KOROPAK.CO.ID – Dr. Saharjo, S.H., yang lahir di Surakarta pada 26 Juni 1909, adalah sosok pilar dalam sejarah hukum Indonesia, yang mencerminkan dedikasi dan reformasi di tengah dinamika hukum negara yang berkembang.
Putra dari seorang abdi dalem Keraton Surakarta bernama R. Ngabei Sastroprayitno, Saharjo tumbuh dalam lingkungan yang menghargai nilai tradisi dan tanggung jawab.
Awalnya bercita-cita menjadi dokter, Saharjo muda sempat mengenyam pendidikan di STOVIA, sekolah kedokteran ternama. Namun, ia merasa panggilan hatinya lebih kuat ke bidang hukum.
Setelah meninggalkan STOVIA, ia melanjutkan pendidikan di AMS (sekolah setingkat SMA), dan mengawali langkahnya sebagai tenaga pengajar di Jakarta, di mana ia juga aktif di Partai Indonesia (Partindo).
Ketika akhirnya Saharjo menuntaskan pendidikan hukum pada 1941, ia segera bergabung dengan Departemen Kehakiman, yang menjadi arena pengabdian dan inovasinya hingga akhir hayatnya.
Peran Saharjo semakin menonjol saat ia dipercaya sebagai Sekretaris Jenderal Departemen Kehakiman dan kemudian sebagai Menteri Kehakiman dalam Kabinet Kerja pada 1959 hingga 1962. Di sinilah, ia mencetuskan reformasi terminologi hukum yang lebih manusiawi dan merepresentasikan budaya Indonesia.

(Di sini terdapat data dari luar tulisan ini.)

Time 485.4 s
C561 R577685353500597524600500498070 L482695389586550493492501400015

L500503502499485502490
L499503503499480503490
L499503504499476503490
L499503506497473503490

Baca: Mengenang Pantur Silaban, Fisikawan Pionir Relativitas Umum Indonesia
Misalnya, ia menggantikan istilah “penjara” menjadi “permasyarakatan” dan “terhukum” menjadi “narapidana.” Terminologi ini tidak hanya lebih lembut tetapi juga mengandung makna pembinaan.
Berkat perubahan ini, lembaga penahanan di Indonesia kini dikenal dengan nama “Lembaga Permasyarakatan” (Lapas).
Selain itu, Saharjo juga mengubah lambang hukum Indonesia yang sebelumnya diwakili oleh Dewi Themis, sosok mitologis Yunani yang dianggapnya kurang mencerminkan kepribadian bangsa Indonesia.
Sebagai gantinya, ia memilih pohon beringin sebagai simbol hukum—sebuah pohon yang melambangkan keteduhan, perlindungan, dan keadilan yang menyeluruh.
Perjalanan hidup Dr. Saharjo berakhir pada 13 November 1963 akibat pendarahan otak di usia 54 tahun. Kendati singkat, warisan intelektual dan visi humanisnya dalam hukum tetap abadi, menjadikannya tokoh yang tak terlupakan dalam sejarah hukum di Indonesia.